An interesting version of the story, no doubt about that. But let us look at it a little more closely. Assuming for the moment that Jewish leadership did in fact cooperate with the Nazis “to a truly extraordinary degree” (the degree is the point under contention), why did the Nazis want their cooperation? A reader of The Origins of Totalitarianism might have expected Miss Arendt to reply that they wanted it for its own sake. And indeed, she does quote David Rousset to this effect in dealing with the “cruel and silly question,” as she calls it, that Hausner kept putting to his witnesses at the trial (“Fifteen thousand people were standing there and hundreds of guards facing you—why didn’t you revolt and charge and attack?”). The passage from Rousset is crucial and worth quoting again:

The triumph of the S.S. demands that the tortured victim allow himself to be led to the noose without protesting, that he renounce and abandon himself to the point of ceasing to affirm his identity. And it is not for nothing. It is not gratuitously, out of sheer sadism, that the S.S. men desire his defeat. They know that the system which succeeds in destroying its victim before he mounts the scaffold . . . is incomparably the best for keeping a whole people in slavery. In submission. Nothing is more terrible than these processions of human beings going like dummies to their deaths.

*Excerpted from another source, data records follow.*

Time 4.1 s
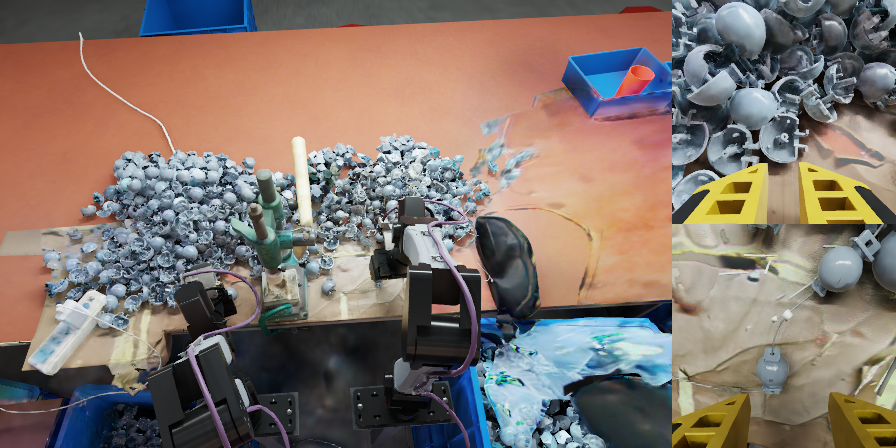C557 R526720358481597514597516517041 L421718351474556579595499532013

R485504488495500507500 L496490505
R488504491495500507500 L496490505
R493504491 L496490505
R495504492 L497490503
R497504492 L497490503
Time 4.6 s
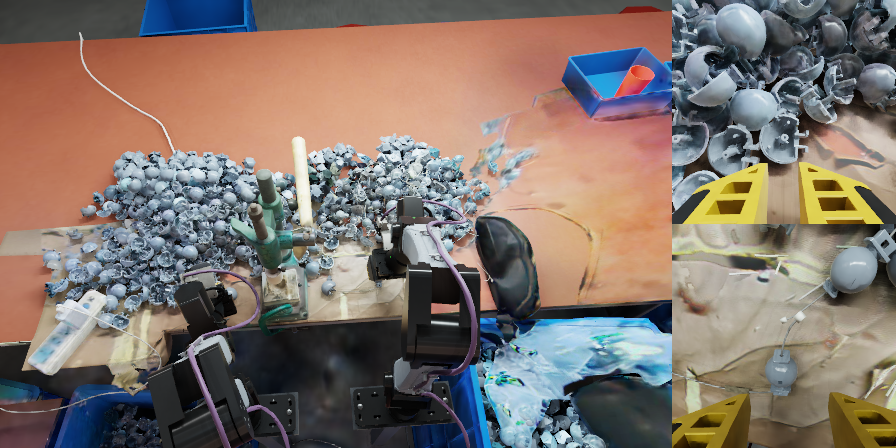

Yet when Miss Arendt arrives a hundred pages later at the matter of “Jewish help in administrative and police work,” considerations of a strictly mundane and thoroughly utilitarian nature suddenly enter as the decisive ones. The Nazis wanted Jewish help, for without it, “there would have been either complete chaos or an impossibly severe drain on German manpower.”

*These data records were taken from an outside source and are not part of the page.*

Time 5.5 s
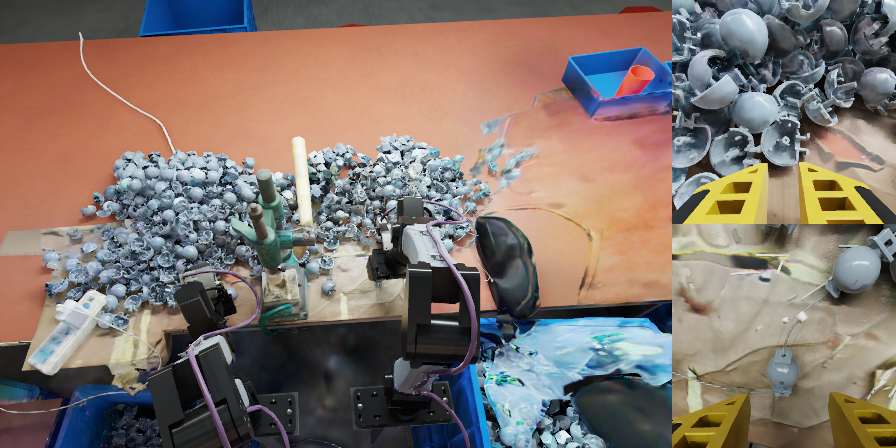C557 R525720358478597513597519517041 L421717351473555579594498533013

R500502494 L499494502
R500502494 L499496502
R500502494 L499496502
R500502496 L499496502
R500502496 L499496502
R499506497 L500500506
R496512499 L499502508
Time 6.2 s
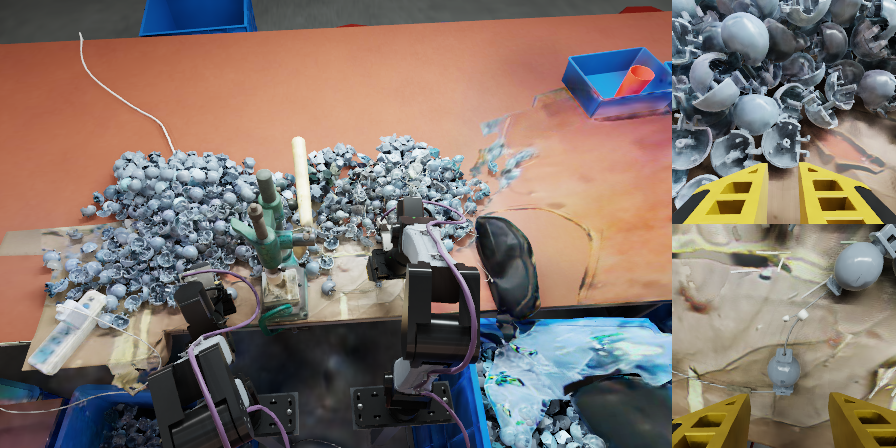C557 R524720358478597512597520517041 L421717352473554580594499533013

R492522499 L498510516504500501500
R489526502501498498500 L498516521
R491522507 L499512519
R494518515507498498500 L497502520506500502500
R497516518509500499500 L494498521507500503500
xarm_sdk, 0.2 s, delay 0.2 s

Coming from Miss Arendt, this is surprising—“to a truly extraordinary degree,” we might say. It is surprising because one of the major points she makes in The Origins of Totalitarianism is that the Nazi will to murder every Jew in Europe was so powerful that resources badly needed at the front in 1944 and early 1945 were tied up so that the ovens of Auschwitz could be kept working at full capacity. Certainly it was more convenient for Eichmann that the Jews took some of the burdens upon themselves that would otherwise have fallen to him. But to contend that such burdens would have put enough strain on German resources to force the Nazis to ease off on the Jews is ridiculous by Miss Arendt’s own account.

For by her own account, the Nazis were determined at almost any cost to “cleanse” Europe of the Jews; nothing in their program had higher priority. But was there no possibility of stopping them? Miss Arendt now argues that there was. Whenever they encountered determined opposition, she says, they backed down, and she cites France, Italy, Belgium, Bulgaria, and (most glorious of them all) Denmark, where the Nazis succeeded in deporting only a comparatively small proportion of the resident Jews. In Holland, Rumania, Hungary, Poland, and the Ukraine, on the other hand, the slaughter was near complete. Looking at all these countries, one can readily agree that the determining factor in the number of Jews murdered was the amount of resistance (either active or passive) offered to the Final Solution. The important question to be decided, however, is: resistance by whom? Miss Arendt knows, of course, that it was the attitude of the local populace that made the main difference—where they were willing to cooperate in the rounding up and deportation of Jews, most Jews were deported, and where they were unwilling to cooperate, fewer Jews were deported. But since Miss Arendt wishes us to believe that the Nazis could never have killed as many as six million Jews without Jewish help, she tries very hard to convey the impression that what the Jews themselves did in any given country mattered significantly too. And it is here that she becomes most visibly tendentious in her manipulation of the facts. In explaining, for example, why not a single Belgian Jew was ever deported (though thousands of stateless Jews living in Belgium were), she tells us how the Belgian police and the Belgian railwaymen quietly sabotaged deportation operations, and then adds: “Moreover, among those who had fled were all the more important Jewish leaders . . . so that there was no Jewish Council to register the Jews—one of the vital prerequisites for their seizure.” But there was a Jewish Council in Belgium. There was also one in France, and Miss Arendt simply neglects to mention it. Quite right, too, for the U.G.I.F. made no more difference to the situation in France than the Association des Juifs en Belgique made to the situation in Belgium, or than any other Judenrat made to the situation in any other country.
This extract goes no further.